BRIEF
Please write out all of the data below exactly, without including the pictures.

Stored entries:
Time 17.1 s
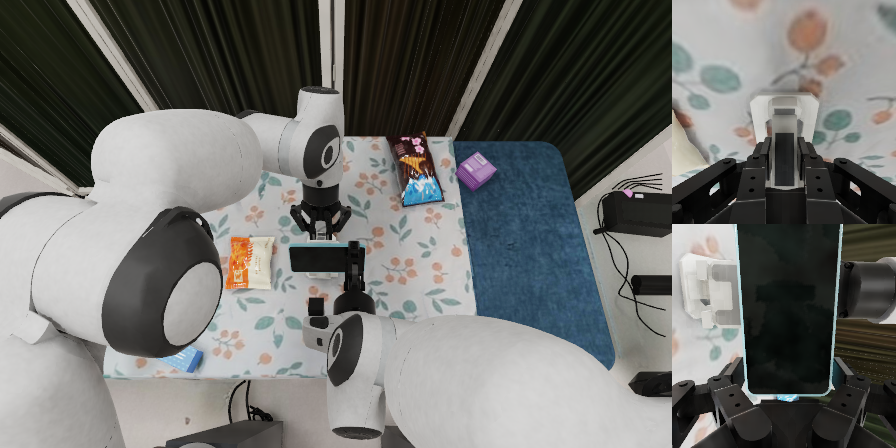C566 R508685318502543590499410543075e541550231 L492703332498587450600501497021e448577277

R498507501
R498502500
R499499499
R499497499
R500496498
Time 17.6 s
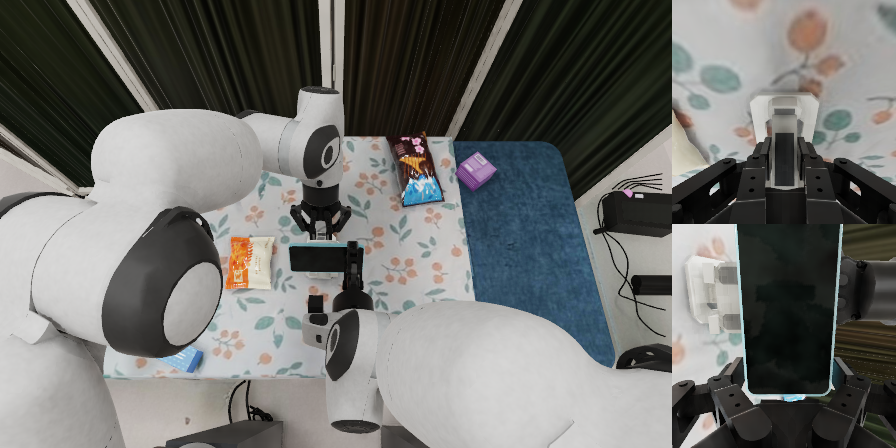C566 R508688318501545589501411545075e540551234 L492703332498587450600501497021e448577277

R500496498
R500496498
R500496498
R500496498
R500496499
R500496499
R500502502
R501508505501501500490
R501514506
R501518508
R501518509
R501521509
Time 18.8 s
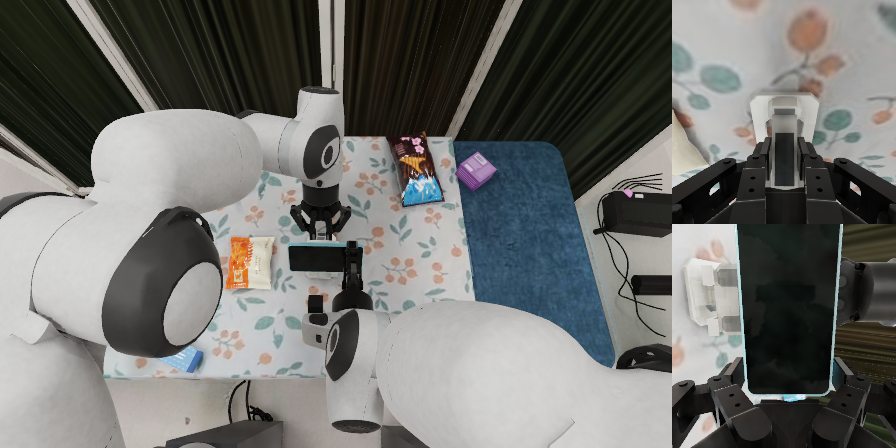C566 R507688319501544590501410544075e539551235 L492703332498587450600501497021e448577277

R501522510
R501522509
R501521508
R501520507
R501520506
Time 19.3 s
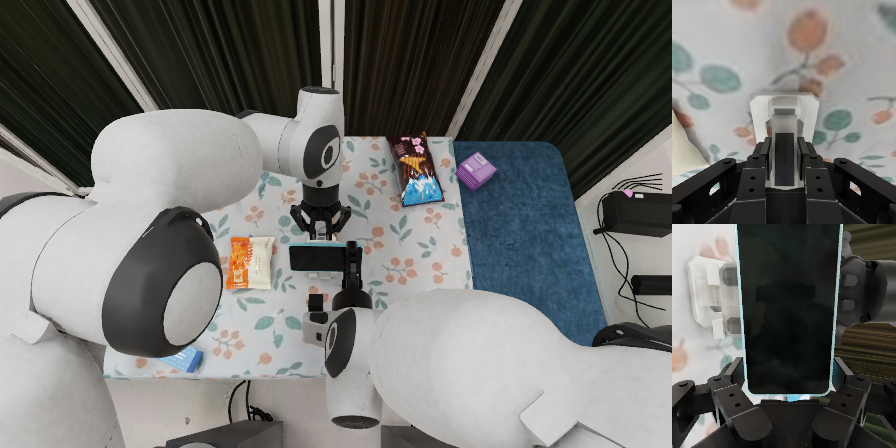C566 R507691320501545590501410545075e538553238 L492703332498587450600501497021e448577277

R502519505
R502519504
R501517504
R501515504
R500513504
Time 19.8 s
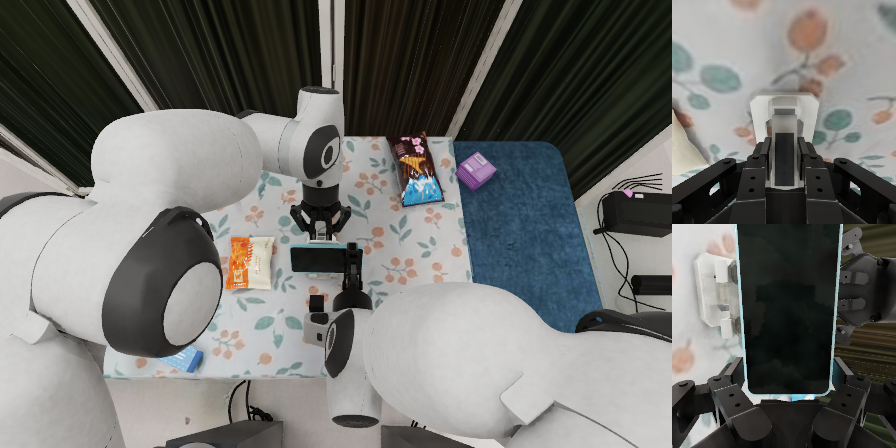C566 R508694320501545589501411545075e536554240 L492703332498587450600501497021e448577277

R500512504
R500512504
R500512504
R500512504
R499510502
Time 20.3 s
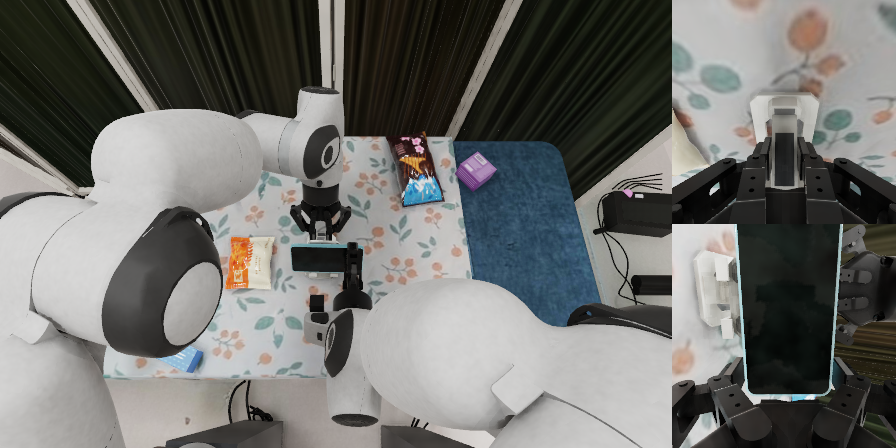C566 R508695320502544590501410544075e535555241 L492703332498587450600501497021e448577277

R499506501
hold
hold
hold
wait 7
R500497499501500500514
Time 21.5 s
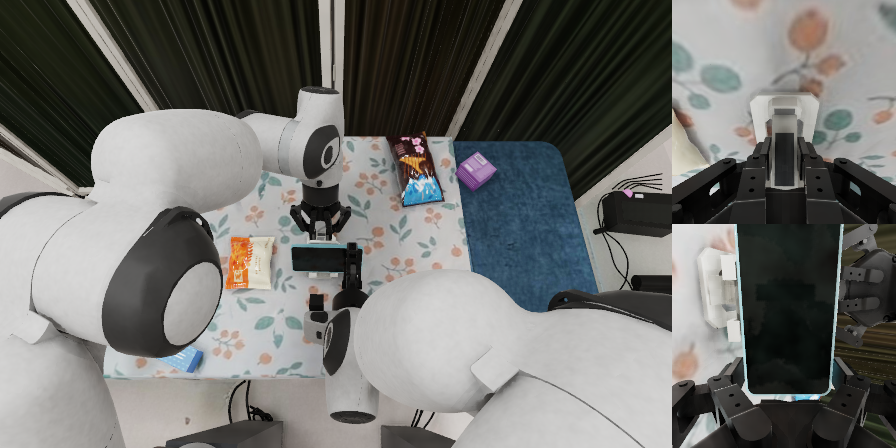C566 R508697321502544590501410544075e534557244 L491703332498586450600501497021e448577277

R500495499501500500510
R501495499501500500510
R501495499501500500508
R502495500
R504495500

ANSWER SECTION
Time 17.1 s
C566 R508685318502543590499410543075e541550231 L492703332498587450600501497021e448577277

R498507501
R498502500
R499499499
R499497499
R500496498
Time 17.6 s
C566 R508688318501545589501411545075e540551234 L492703332498587450600501497021e448577277

R500496498
R500496498
R500496498
R500496498
R500496499
R500496499
R500502502
R501508505501501500490
R501514506
R501518508
R501518509
R501521509
Time 18.8 s
C566 R507688319501544590501410544075e539551235 L492703332498587450600501497021e448577277

R501522510
R501522509
R501521508
R501520507
R501520506
Time 19.3 s
C566 R507691320501545590501410545075e538553238 L492703332498587450600501497021e448577277

R502519505
R502519504
R501517504
R501515504
R500513504
Time 19.8 s
C566 R508694320501545589501411545075e536554240 L492703332498587450600501497021e448577277

R500512504
R500512504
R500512504
R500512504
R499510502
Time 20.3 s
C566 R508695320502544590501410544075e535555241 L492703332498587450600501497021e448577277

R499506501
hold
hold
hold
wait 7
R500497499501500500514
Time 21.5 s
C566 R508697321502544590501410544075e534557244 L491703332498586450600501497021e448577277

R500495499501500500510
R501495499501500500510
R501495499501500500508
R502495500
R504495500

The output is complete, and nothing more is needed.